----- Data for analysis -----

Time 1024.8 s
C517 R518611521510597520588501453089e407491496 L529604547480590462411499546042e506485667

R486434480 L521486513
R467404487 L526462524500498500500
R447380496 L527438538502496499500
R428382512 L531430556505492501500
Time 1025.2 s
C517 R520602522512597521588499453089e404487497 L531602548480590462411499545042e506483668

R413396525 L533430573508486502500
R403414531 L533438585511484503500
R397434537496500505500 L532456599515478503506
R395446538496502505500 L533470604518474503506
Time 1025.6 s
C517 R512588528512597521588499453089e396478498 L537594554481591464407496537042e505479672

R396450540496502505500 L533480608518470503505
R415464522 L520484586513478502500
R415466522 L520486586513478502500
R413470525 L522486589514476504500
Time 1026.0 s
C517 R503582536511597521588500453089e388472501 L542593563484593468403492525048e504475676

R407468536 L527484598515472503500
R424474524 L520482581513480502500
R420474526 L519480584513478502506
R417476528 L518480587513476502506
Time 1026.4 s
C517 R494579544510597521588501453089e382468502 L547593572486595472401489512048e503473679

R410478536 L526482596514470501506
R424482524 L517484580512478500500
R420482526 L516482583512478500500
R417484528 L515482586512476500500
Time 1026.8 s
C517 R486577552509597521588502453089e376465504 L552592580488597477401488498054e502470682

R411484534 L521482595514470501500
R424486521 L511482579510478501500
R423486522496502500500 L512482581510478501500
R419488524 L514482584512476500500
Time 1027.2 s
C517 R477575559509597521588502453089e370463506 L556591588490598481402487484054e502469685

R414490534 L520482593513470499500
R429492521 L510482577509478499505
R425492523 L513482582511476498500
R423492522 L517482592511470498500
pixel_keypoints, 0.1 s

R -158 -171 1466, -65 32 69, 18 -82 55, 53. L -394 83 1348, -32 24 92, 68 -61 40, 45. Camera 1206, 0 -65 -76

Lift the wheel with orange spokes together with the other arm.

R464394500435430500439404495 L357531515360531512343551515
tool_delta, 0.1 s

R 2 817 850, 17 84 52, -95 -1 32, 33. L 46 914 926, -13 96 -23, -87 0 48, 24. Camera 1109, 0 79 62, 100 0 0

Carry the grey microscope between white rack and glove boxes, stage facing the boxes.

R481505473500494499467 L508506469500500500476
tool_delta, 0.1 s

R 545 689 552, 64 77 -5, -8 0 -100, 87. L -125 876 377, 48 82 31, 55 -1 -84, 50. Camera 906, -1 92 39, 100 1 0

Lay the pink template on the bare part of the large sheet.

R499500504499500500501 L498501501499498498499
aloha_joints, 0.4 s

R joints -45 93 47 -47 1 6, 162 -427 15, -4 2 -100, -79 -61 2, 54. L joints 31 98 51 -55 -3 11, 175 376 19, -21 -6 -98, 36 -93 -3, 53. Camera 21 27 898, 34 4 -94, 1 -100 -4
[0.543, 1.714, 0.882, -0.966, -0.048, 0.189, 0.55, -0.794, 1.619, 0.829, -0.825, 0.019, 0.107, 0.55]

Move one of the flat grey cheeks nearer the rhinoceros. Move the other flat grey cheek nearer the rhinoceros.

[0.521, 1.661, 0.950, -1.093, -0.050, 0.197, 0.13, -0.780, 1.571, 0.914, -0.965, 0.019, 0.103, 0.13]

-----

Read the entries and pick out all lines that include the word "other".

Lift the wheel with orange spokes together with the other arm.
Move one of the flat grey cheeks nearer the rhinoceros. Move the other flat grey cheek nearer the rhinoceros.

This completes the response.